BT-80, E-powered 3.5x upscale of the Estes Wizard, one of my favorite rockets of the 70's. As you might imagine, this was a fairly simple build, but that didn't stop me from finding a way to make a "gotcha" of my very own. I started the build back in 2002 after attending NARAM 43 with my brother-in-law. Tony had brought an Estes Phoenix to NARAM, and while we were sitting by the car between flights, a mystery man walked up with a package of mystery motors and asked if Tony would like to try them in the Phoenix. The packaging was obviously Estes, but all identifiers were whited out, including the card that identified the impulse. I don't remember if Tony ever flew the Phoenix that weekend, but I do remember thinking how cool an upscale of a minimum diameter Estes kit would fly on one of them. The Wizard, the bird that dropped my jaw on a C6-7 back in 1979, sounded like the perfect rocket to start with. Issues with upscaling the decal kept my interest level low for quite a long time, but that all changed recently when I found that Excelsior Rocketry offers the BT-80 decal, and it really changed when the decal arrived and I saw how great it looked. The only problem is that now I know that someone else likely has one of these sitting around somewhere.
As you might imagine, this was a fairly simple build, but that didn't stop me from finding a way to make a "gotcha" of my very own. At the time of the initial build, I had become briefly enamored with epoxy putty as a possible fillet material. The first kit I tried to use it on was a Centuri ThunderRoc clone that came out looking like it had steroid-induced tumors, so I decided to cut back on the material used for this one. It still came out looking, uh, tumorous. I still think epoxy putty is a great idea for use in fillets, but I no longer think it's safe in my hands. Other than that, this bird went together with ease. No instructions to speak of, but since I've built every Wizard I've ever built incorrectly, (fins lined up with the rear of the body tube,) they're not really needed anyway.

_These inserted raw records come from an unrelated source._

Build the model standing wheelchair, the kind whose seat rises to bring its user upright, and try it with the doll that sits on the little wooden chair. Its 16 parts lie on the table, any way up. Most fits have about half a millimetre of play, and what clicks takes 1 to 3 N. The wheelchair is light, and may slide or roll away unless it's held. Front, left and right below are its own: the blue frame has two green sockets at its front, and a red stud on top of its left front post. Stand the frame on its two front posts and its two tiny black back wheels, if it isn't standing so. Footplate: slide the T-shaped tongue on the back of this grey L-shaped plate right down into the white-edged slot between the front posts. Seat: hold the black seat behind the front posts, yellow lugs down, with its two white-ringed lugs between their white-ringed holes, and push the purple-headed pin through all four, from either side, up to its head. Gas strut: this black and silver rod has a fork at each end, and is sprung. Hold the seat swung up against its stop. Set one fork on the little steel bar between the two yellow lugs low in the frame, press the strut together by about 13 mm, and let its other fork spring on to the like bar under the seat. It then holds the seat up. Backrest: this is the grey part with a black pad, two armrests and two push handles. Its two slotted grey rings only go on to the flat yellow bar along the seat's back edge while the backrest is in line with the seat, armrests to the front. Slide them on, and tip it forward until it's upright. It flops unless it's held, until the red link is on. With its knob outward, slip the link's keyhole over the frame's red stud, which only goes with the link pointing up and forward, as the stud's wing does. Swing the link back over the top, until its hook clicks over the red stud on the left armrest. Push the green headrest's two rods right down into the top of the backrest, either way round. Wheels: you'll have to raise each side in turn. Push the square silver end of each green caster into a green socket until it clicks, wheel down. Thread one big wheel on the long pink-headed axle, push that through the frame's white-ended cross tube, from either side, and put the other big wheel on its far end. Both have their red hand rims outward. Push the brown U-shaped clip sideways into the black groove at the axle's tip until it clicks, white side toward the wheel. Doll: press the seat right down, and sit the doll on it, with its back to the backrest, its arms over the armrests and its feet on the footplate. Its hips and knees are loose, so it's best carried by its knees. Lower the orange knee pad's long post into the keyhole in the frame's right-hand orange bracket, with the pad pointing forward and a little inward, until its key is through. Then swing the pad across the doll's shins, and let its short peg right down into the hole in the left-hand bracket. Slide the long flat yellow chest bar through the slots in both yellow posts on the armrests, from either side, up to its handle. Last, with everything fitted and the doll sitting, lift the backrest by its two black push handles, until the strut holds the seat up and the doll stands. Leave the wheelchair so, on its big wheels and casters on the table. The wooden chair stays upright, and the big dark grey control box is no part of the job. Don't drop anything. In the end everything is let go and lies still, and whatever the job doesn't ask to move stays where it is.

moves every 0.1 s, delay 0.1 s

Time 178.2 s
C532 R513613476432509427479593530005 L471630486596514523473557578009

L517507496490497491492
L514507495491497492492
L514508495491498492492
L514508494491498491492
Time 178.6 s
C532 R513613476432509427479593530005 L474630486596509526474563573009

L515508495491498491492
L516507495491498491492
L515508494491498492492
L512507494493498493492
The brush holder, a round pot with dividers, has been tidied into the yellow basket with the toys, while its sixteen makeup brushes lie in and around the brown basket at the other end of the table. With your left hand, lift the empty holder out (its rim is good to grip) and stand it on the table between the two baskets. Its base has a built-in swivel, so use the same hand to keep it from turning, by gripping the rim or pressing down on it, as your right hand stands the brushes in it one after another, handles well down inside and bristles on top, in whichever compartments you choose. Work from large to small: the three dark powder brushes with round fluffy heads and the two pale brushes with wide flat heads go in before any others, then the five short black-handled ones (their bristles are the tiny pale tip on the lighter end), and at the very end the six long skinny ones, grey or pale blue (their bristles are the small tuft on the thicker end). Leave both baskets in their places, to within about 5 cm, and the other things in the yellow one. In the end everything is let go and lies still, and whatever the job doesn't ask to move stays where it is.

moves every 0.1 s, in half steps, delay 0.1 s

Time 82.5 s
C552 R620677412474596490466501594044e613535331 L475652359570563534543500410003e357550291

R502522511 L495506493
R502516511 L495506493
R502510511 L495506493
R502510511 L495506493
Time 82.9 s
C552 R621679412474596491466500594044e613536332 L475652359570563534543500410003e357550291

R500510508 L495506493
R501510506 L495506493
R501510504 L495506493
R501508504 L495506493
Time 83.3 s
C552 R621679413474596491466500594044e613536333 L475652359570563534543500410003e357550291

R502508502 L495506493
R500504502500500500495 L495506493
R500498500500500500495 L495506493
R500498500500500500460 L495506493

The rocket was flightworthy soon after I started the project, but because of the tumorous fillets and difficulties reproducing the BT-20 decal at BT-80 size, it would be four years before I finally dragged it out for the first flight. It had been sprayed with Valspar gloss white all that time, but with the launch scheduled for the next day and with barely enough purple spray paint to get enough cover to suggest the purple aft section of the rocket, I did a quick spray until the rattle can blew air. From twenty five feet it looked okay. If you squinted. Let's not talk about close up.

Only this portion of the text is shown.